Unsurprisingly, perhaps, the discussion did not rest long as the December 1937 issue included an article called “Youth and Circumcision,” which was written by Reader. The author speaks from the perspective of experience noting, “having been greatly benefited by the operation from both a physical and psychical point of view, I feel that I am qualified to give other readers some facts on the subject,” and the author contends, “I do not feel that the later article ‘Circumcision, Pro and Con’, in the October issue has dealt enough with the ‘pro’ side of the issue” (Reader, 1937, p. 240). In particular, the author notes that after being circumcised he was “no longer ashamed to appear nude before other men, and I was left with a cleaner and more comfortable feeling” (p. 241).
One final article appeared in the 1930s, “The When and Why of Circumcision” by Wood, M.D., who notes that “while circumcision of the male is recognized by all authorities to be beneficial in several ways, it has not appeared to the author that the operation is universally demanded” (Wood, 1938, p. 22). Thus, the author provides several reasons for circumcision, noting that “there can be no objection to universal circumcision of the male if it is properly done, and at not too tender an age” (p. 23).

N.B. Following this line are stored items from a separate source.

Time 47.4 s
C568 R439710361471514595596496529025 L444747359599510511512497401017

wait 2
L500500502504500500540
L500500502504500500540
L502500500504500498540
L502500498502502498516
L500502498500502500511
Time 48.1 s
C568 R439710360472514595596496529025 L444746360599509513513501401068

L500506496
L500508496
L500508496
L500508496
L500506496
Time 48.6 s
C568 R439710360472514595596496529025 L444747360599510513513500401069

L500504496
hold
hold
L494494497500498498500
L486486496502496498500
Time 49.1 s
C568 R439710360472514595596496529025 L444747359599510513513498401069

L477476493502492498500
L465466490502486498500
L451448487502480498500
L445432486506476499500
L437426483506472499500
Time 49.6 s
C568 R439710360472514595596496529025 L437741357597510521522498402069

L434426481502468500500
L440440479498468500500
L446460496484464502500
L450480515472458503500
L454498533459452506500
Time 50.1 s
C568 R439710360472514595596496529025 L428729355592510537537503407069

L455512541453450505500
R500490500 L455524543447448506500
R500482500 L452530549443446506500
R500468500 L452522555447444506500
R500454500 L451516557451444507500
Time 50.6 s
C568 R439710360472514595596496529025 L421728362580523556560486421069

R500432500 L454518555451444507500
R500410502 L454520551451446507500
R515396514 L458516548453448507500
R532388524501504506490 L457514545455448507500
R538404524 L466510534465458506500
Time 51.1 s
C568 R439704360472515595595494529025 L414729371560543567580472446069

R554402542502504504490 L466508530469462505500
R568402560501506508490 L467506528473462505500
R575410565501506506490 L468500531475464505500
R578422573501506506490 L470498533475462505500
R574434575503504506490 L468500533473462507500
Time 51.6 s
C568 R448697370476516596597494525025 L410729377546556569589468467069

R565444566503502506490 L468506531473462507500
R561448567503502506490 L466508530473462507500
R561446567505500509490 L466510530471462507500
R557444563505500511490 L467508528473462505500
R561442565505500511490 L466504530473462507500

Over the course of the 1930s, then, various articles appear in circumcision articulating both the advantages and disadvantages of the procedure. The general opinion in these articles would largely focus on its benefits rather than its potential harms. As is to be expected, these articles follow a heteronormative perspective, for instance, Neuwelt (1936) speaks of “‘venereal warts’ (contracted through sexual intercourse with a woman infected with gonorrhea or syphilis)” (p. 247).
Ongoing Debates: “Shall I be Circumcised?”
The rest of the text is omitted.